I wasn’t quite sure what to expect from Bord’eaux, but chef Ollie Couillard’s track record at La Trompette and Tom’s Kitchen had raised my hopes, even for a large hotel bistro such as this. Unfortunately, though the service was excellent, there were some worrying slips in the kitchen on the night of our visit, a night Ollie was not there.
For those of you who subscribe to my newsletter, a correction. There are indeed some “espoirs” i.e. “tipped for future stars” in the France Michelin 2008 at the 3 star level, namely: Chateau de la Chevre d'Or in Eze, Cordeillan-Bages in Pauillac and le Bristol in Paris. There are also five places tipped for a future possible two stars, and 13 more for a future single star (thanks MJ for pointing this out, and sorry for the slip).

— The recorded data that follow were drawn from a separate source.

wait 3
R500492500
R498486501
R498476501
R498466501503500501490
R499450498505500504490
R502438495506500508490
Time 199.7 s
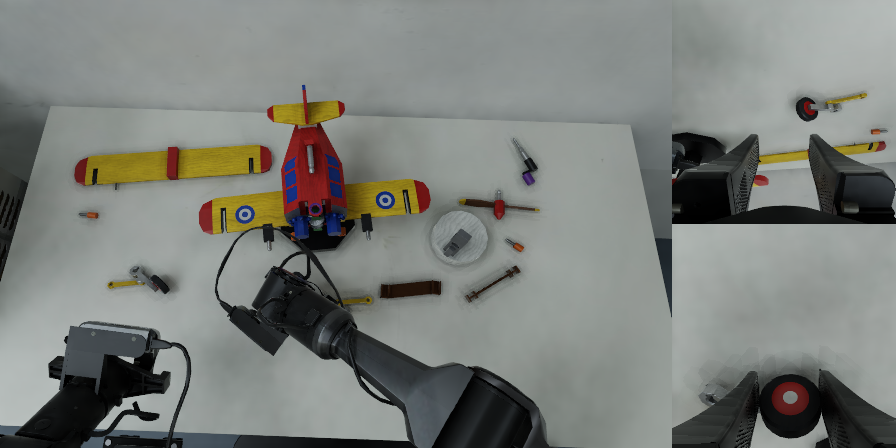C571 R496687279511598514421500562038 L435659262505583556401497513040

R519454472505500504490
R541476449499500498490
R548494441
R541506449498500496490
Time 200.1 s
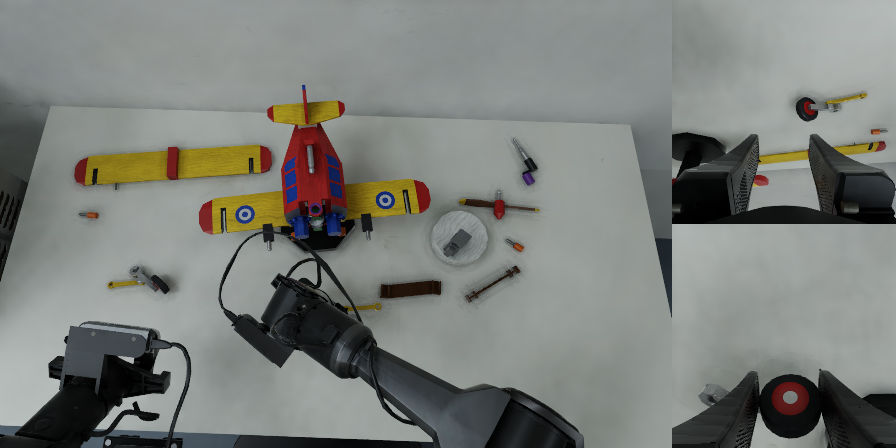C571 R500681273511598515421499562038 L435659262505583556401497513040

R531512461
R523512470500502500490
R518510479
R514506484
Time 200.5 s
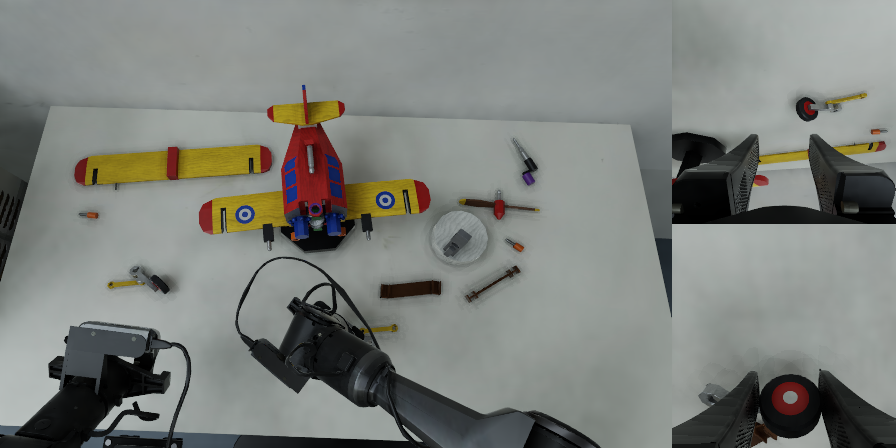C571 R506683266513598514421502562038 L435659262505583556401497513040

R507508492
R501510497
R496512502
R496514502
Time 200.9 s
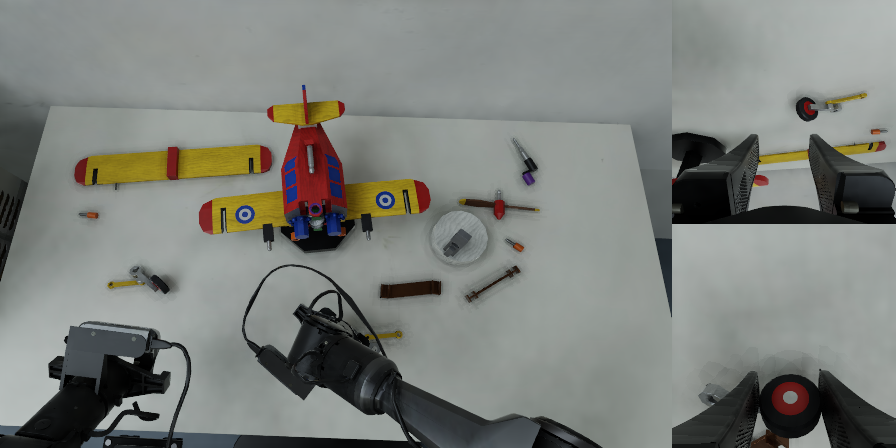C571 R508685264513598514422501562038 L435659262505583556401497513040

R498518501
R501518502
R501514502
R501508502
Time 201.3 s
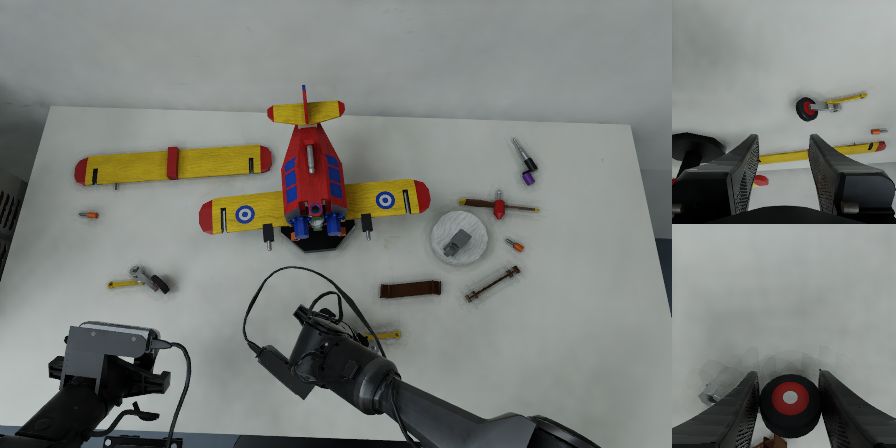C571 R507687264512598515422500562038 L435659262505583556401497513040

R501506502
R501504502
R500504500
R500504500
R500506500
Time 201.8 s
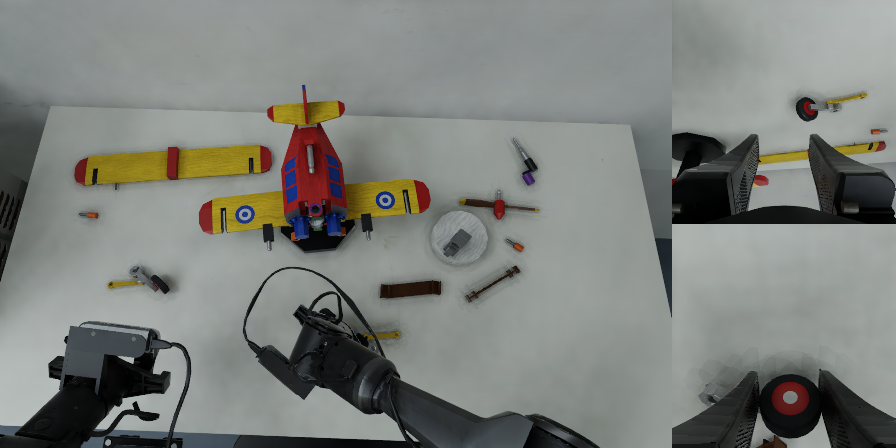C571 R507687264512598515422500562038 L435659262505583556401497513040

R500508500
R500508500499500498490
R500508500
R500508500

In other news, it seems that the Connaught will, when it reopens in June, have an establishment run by Hélène Darroze, whose restaurant in Paris has two Michelin stars. She used to work at Louis XV in Monaco before opening her own restaurant in 1999.
I should just mention the rather odd press barrage at Michelin this week based on assorted retreads of an article from Waitrose magazine, claiming that Michelin was out of touch with modern trends and was generally obsessed with formality. Really? This is the same guide that gave Heston Blumenthal three Michelin stars back in 2004. How old-fashioned is his cooking? This is also the same guide that has just awarded three stars to a Tokyo sushi bar with ten bar stools and no toilet. For years chefs were complaining about how they had to spend a fortune on expensive glassware and crockery in order to gain a Michelin star, when these counter-examples suggest that perhaps they should just have tried just cooking better.

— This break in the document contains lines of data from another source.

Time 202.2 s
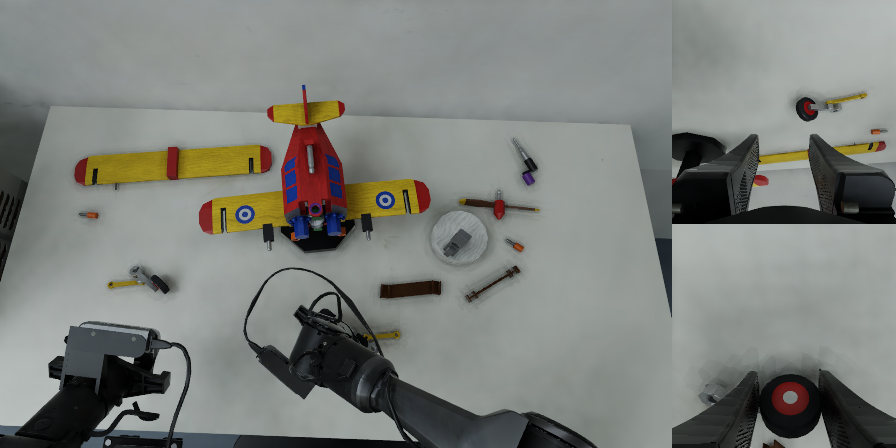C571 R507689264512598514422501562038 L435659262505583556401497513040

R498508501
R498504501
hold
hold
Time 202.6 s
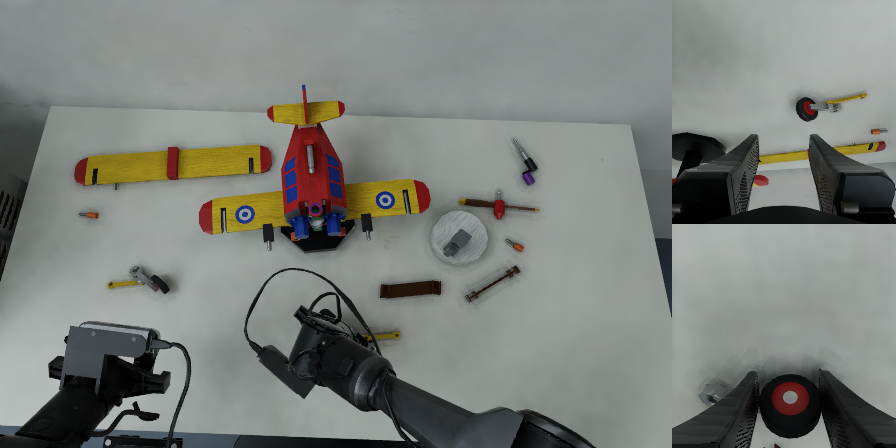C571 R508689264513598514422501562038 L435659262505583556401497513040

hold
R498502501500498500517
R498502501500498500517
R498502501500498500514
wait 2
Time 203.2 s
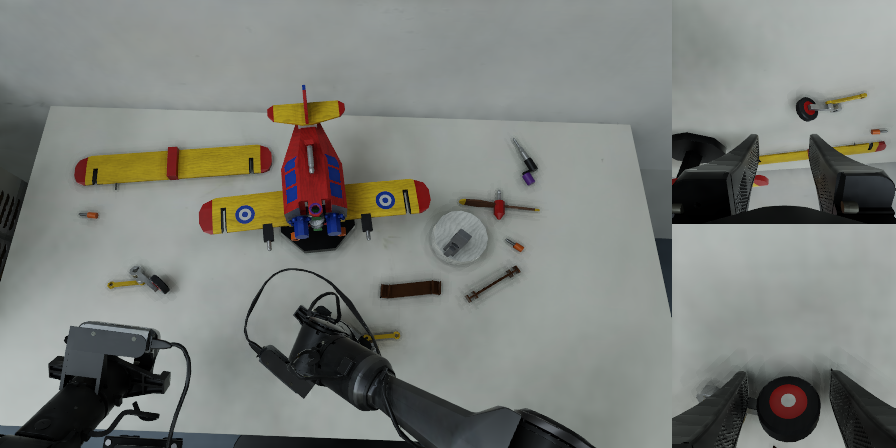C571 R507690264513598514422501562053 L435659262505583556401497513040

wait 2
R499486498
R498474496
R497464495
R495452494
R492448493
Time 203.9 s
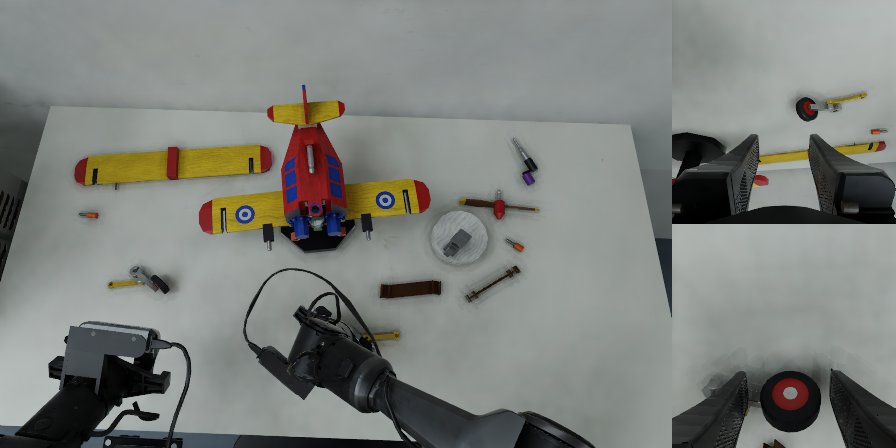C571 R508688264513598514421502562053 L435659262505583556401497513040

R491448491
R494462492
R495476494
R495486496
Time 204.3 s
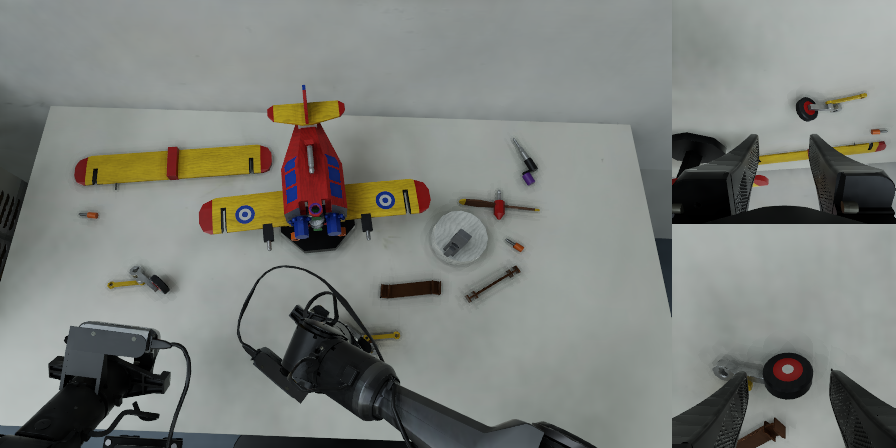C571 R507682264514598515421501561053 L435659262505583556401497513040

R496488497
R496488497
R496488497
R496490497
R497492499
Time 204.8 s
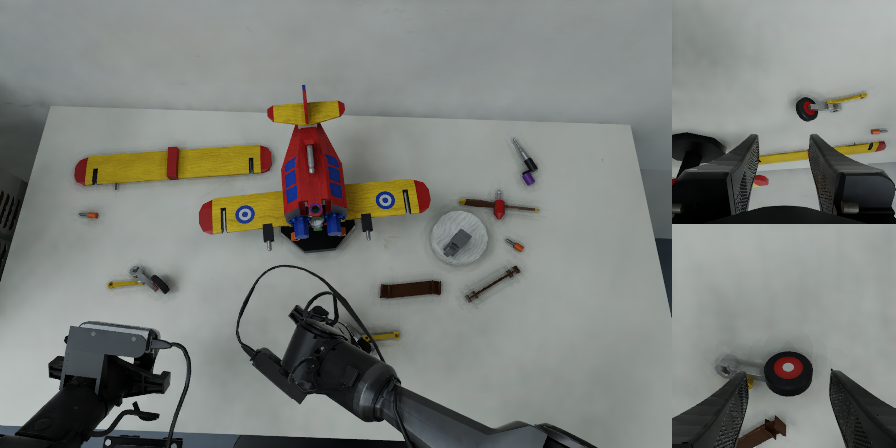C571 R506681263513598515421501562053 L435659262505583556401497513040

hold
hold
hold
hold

As for formality, it has awarded the informal bistro cooking of Arbutus a star. How much more modern, simple, or informal does it get than this? Michelin has acknowledged the value of high quality ethnic cooking, with stars for restaurants such as Hakkasan, and a number of Indian restaurants in London (maybe the wrong ones, but still). I am sure we all disagree with certain of its assessments each year – is that place really still worth two stars, is this one not ready for its star? But the point is that this is the guide whose opinions matter. Chefs do not work themselves into a frenzy over their position in other guide books to anything like the same extent, and this is because they know that, while they do not always agree with it, Michelin has a reputation second to none. It takes no advertising, no fees, and has anonymous inspectors; its ratings cannot be manipulated by unscrupulous restaurateurs or PR agencies, as on-line lists surely can be (and clearly are, in some cases).
Yes there are assessments I disagree with, and the guide has flaws e.g. some country inconsistency such as the “US affirmative action program” it seems to have when awarding stars there (this phrase was coined by Josh, an American foodie friend). Yet it seems to me that no-one has come up with a better way of fairly assessing restaurants. Churchill described democracy as “the worst form of government except all the others that have been tried”. In a similar way Michelin may be the worst restaurant guide, except for all the others.